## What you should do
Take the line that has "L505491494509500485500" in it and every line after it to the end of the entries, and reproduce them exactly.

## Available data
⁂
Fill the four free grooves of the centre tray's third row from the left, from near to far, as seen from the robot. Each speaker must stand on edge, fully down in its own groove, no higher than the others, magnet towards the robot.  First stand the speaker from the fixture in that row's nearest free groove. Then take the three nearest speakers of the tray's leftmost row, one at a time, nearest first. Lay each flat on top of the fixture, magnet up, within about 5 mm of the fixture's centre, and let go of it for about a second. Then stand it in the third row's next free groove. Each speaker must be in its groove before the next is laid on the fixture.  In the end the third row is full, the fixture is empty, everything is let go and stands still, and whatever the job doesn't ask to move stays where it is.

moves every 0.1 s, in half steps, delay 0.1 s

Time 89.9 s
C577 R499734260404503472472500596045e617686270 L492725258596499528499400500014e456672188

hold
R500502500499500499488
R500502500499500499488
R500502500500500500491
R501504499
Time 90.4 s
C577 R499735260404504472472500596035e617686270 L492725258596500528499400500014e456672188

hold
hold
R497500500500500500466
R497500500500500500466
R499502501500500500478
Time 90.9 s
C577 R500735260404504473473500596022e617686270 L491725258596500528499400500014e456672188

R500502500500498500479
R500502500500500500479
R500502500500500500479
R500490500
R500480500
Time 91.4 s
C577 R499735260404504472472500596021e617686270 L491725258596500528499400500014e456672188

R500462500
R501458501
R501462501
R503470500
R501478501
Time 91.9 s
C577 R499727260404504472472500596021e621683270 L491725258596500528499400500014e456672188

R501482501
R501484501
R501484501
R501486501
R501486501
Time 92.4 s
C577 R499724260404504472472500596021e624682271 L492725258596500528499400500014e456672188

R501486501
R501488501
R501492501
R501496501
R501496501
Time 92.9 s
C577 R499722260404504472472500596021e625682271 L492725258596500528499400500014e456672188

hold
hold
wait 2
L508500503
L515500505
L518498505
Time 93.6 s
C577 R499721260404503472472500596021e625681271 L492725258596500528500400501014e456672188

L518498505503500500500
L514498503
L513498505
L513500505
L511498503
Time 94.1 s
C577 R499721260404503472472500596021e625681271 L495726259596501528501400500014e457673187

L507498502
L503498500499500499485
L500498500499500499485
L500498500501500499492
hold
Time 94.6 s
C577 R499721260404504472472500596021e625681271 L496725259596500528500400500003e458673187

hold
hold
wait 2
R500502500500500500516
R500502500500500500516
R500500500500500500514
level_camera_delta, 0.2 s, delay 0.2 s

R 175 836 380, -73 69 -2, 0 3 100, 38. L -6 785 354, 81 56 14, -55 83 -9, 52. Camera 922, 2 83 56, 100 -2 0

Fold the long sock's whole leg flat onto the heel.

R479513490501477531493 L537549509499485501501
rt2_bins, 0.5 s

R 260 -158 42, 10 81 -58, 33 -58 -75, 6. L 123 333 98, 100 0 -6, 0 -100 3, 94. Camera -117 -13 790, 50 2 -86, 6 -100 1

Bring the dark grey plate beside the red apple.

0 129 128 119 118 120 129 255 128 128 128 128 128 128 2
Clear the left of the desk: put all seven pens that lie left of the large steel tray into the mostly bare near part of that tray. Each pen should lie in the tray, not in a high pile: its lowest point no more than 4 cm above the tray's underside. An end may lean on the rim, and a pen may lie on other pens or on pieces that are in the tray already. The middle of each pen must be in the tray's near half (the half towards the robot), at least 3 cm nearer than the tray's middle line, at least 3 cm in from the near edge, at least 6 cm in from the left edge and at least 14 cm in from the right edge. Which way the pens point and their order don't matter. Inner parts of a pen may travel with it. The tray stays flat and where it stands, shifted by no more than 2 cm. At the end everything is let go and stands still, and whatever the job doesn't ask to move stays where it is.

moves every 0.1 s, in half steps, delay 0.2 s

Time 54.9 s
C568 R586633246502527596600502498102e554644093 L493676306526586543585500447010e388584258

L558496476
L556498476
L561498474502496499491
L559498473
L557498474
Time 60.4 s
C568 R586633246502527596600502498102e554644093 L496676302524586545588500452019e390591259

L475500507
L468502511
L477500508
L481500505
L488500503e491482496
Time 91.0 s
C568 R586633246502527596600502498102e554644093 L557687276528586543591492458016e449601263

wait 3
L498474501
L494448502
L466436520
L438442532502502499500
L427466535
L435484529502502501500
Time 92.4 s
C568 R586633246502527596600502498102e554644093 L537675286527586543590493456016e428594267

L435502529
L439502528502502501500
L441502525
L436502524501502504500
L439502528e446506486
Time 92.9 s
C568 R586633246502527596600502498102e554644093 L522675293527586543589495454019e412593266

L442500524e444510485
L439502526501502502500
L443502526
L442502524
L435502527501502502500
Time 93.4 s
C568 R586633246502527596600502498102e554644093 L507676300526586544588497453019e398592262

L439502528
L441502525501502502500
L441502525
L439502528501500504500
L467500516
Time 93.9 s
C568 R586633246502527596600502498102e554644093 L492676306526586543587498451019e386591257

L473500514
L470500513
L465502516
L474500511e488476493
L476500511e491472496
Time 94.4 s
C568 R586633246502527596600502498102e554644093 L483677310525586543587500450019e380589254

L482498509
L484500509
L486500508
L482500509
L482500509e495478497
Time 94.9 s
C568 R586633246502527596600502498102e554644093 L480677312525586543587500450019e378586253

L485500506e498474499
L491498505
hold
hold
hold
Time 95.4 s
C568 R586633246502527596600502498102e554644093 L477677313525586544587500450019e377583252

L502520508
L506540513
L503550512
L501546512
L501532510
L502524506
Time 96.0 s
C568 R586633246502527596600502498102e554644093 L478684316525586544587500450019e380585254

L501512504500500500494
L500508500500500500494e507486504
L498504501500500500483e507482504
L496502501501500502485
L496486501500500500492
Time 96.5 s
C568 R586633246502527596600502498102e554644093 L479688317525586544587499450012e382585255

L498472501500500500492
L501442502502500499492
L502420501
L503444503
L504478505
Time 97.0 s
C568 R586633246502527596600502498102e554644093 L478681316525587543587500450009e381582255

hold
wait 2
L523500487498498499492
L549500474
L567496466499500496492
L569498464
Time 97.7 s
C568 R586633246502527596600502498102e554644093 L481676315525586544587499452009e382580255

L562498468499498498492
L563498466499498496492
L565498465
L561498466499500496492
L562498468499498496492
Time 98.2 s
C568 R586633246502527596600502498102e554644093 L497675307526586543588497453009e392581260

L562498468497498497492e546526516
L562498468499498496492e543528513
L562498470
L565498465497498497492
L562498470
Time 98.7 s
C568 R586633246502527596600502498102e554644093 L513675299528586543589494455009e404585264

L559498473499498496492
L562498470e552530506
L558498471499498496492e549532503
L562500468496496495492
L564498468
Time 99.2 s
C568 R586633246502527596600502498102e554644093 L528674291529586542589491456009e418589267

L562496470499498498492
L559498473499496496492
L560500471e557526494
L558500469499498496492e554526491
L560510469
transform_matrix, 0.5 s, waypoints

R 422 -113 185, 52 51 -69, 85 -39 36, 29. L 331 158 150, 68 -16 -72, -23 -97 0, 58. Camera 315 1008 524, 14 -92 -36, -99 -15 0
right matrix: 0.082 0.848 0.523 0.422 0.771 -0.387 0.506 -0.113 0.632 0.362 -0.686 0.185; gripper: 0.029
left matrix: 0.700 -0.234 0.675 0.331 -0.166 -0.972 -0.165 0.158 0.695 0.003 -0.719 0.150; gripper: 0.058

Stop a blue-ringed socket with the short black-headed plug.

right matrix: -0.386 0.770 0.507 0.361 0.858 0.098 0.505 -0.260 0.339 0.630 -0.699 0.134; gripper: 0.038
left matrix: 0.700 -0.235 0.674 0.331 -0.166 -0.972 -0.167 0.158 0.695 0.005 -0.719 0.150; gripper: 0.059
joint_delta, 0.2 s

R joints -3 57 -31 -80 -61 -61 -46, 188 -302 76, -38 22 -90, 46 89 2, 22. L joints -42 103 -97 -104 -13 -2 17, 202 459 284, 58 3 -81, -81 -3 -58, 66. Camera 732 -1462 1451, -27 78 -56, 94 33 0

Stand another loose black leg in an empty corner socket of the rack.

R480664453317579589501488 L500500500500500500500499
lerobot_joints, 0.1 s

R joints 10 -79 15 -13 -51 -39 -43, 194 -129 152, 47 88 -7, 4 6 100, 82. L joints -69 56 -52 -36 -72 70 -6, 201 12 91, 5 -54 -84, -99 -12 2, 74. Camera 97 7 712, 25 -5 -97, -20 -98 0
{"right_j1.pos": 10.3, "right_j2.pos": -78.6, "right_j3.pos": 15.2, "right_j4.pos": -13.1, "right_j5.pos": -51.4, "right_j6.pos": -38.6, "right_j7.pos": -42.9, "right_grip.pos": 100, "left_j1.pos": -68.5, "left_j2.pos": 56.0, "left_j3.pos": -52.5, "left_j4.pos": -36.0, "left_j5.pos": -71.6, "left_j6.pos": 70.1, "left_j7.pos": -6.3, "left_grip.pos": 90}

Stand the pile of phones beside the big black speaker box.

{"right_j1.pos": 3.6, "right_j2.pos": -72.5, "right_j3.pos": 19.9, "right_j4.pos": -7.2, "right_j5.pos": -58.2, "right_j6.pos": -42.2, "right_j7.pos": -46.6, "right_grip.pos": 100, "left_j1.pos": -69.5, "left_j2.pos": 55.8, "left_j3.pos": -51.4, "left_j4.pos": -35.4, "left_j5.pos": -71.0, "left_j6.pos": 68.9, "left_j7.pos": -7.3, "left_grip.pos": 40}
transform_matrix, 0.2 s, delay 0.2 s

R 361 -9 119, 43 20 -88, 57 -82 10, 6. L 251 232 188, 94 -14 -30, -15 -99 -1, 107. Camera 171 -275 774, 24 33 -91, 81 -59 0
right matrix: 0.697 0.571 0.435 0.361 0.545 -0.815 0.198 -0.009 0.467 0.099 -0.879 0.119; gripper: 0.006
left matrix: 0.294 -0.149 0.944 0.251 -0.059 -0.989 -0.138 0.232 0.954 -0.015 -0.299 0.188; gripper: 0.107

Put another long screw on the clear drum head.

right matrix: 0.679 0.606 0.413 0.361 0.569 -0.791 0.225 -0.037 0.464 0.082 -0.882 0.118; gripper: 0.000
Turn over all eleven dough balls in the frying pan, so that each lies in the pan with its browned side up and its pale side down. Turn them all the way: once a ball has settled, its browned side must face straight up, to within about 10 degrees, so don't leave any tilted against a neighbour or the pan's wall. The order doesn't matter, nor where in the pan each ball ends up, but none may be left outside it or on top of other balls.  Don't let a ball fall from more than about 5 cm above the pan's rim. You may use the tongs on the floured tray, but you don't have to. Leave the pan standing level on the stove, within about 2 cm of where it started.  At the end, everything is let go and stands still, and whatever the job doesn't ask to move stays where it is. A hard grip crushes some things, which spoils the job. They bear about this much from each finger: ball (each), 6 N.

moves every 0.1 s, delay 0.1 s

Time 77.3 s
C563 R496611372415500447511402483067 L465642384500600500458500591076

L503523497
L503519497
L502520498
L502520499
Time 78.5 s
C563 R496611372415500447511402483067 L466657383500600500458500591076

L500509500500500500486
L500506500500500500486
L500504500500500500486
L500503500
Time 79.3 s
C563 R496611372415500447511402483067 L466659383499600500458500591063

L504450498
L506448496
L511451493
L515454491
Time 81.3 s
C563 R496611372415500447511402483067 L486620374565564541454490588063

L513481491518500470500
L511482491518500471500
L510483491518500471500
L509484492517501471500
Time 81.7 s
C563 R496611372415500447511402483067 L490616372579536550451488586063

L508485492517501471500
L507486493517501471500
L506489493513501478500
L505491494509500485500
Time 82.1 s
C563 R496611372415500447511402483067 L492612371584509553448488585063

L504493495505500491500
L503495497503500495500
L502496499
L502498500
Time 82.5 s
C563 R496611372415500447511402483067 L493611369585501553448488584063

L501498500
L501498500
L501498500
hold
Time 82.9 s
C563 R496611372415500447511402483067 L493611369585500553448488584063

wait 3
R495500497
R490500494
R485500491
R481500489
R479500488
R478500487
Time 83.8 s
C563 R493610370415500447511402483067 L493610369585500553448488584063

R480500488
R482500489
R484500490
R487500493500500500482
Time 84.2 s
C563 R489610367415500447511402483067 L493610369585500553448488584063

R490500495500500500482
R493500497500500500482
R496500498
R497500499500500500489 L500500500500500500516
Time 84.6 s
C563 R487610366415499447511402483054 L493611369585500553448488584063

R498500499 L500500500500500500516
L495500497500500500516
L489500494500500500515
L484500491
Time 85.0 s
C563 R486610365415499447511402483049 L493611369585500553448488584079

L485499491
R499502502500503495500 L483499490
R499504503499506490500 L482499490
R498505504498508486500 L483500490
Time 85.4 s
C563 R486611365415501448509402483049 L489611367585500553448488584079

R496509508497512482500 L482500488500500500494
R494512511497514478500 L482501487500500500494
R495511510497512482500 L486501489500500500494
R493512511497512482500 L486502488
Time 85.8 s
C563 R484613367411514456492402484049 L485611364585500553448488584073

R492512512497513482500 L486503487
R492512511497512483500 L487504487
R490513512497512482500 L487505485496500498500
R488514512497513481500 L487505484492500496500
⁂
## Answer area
L505491494509500485500
Time 82.1 s
C563 R496611372415500447511402483067 L492612371584509553448488585063

L504493495505500491500
L503495497503500495500
L502496499
L502498500
Time 82.5 s
C563 R496611372415500447511402483067 L493611369585501553448488584063

L501498500
L501498500
L501498500
hold
Time 82.9 s
C563 R496611372415500447511402483067 L493611369585500553448488584063

wait 3
R495500497
R490500494
R485500491
R481500489
R479500488
R478500487
Time 83.8 s
C563 R493610370415500447511402483067 L493610369585500553448488584063

R480500488
R482500489
R484500490
R487500493500500500482
Time 84.2 s
C563 R489610367415500447511402483067 L493610369585500553448488584063

R490500495500500500482
R493500497500500500482
R496500498
R497500499500500500489 L500500500500500500516
Time 84.6 s
C563 R487610366415499447511402483054 L493611369585500553448488584063

R498500499 L500500500500500500516
L495500497500500500516
L489500494500500500515
L484500491
Time 85.0 s
C563 R486610365415499447511402483049 L493611369585500553448488584079

L485499491
R499502502500503495500 L483499490
R499504503499506490500 L482499490
R498505504498508486500 L483500490
Time 85.4 s
C563 R486611365415501448509402483049 L489611367585500553448488584079

R496509508497512482500 L482500488500500500494
R494512511497514478500 L482501487500500500494
R495511510497512482500 L486501489500500500494
R493512511497512482500 L486502488
Time 85.8 s
C563 R484613367411514456492402484049 L485611364585500553448488584073

R492512512497513482500 L486503487
R492512511497512483500 L487504487
R490513512497512482500 L487505485496500498500
R488514512497513481500 L487505484492500496500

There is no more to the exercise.